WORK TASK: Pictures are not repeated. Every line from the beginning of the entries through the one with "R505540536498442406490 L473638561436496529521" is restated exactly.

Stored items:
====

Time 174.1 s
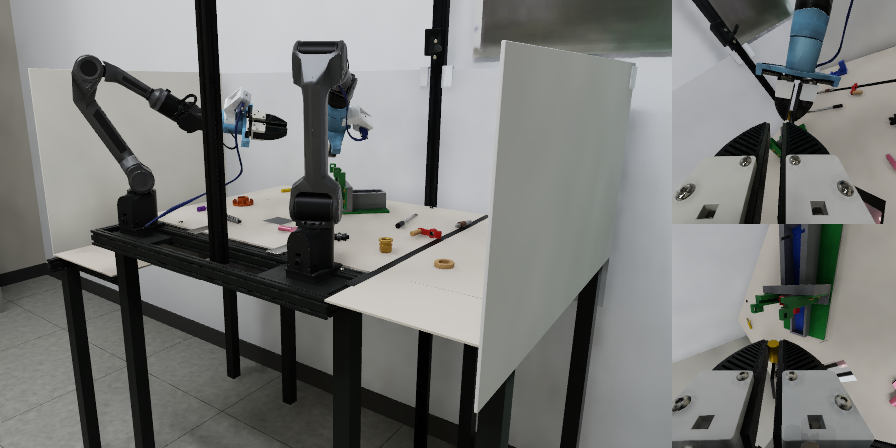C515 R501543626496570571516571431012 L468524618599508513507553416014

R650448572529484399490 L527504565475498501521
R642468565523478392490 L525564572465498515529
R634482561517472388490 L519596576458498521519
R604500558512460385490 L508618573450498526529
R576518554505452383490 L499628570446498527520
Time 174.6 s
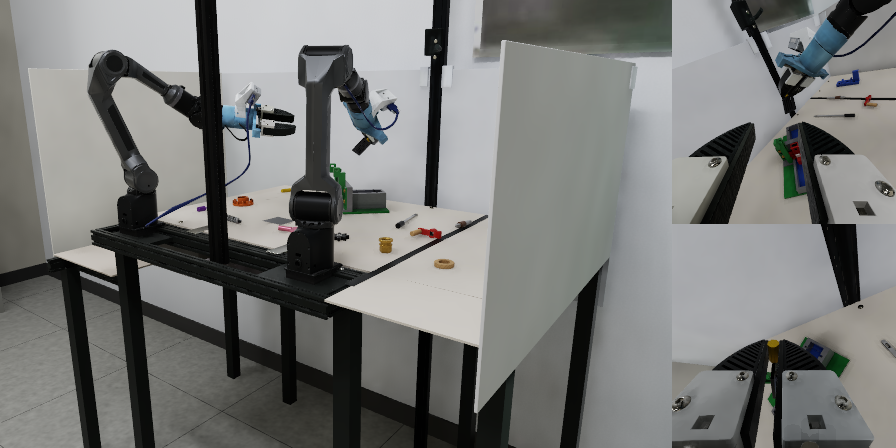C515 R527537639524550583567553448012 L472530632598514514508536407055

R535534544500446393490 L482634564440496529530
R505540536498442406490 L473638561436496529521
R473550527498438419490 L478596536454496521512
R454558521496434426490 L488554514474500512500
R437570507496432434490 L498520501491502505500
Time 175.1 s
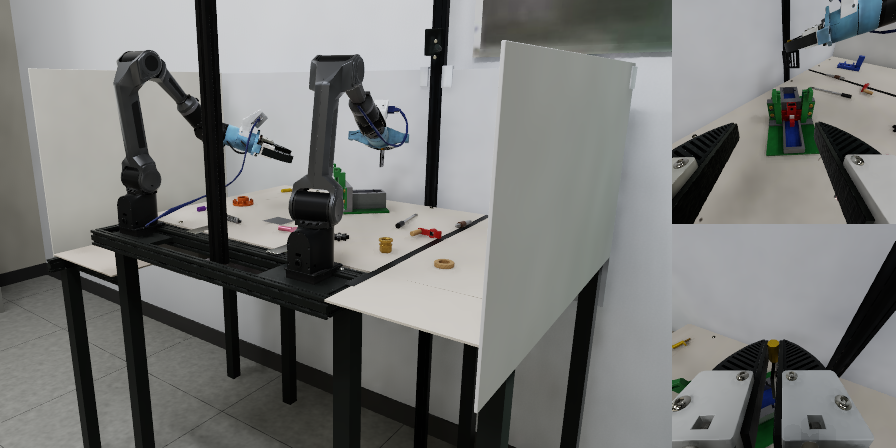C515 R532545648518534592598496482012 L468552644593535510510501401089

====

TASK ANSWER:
Time 174.1 s
C515 R501543626496570571516571431012 L468524618599508513507553416014

R650448572529484399490 L527504565475498501521
R642468565523478392490 L525564572465498515529
R634482561517472388490 L519596576458498521519
R604500558512460385490 L508618573450498526529
R576518554505452383490 L499628570446498527520
Time 174.6 s
C515 R527537639524550583567553448012 L472530632598514514508536407055

R535534544500446393490 L482634564440496529530
R505540536498442406490 L473638561436496529521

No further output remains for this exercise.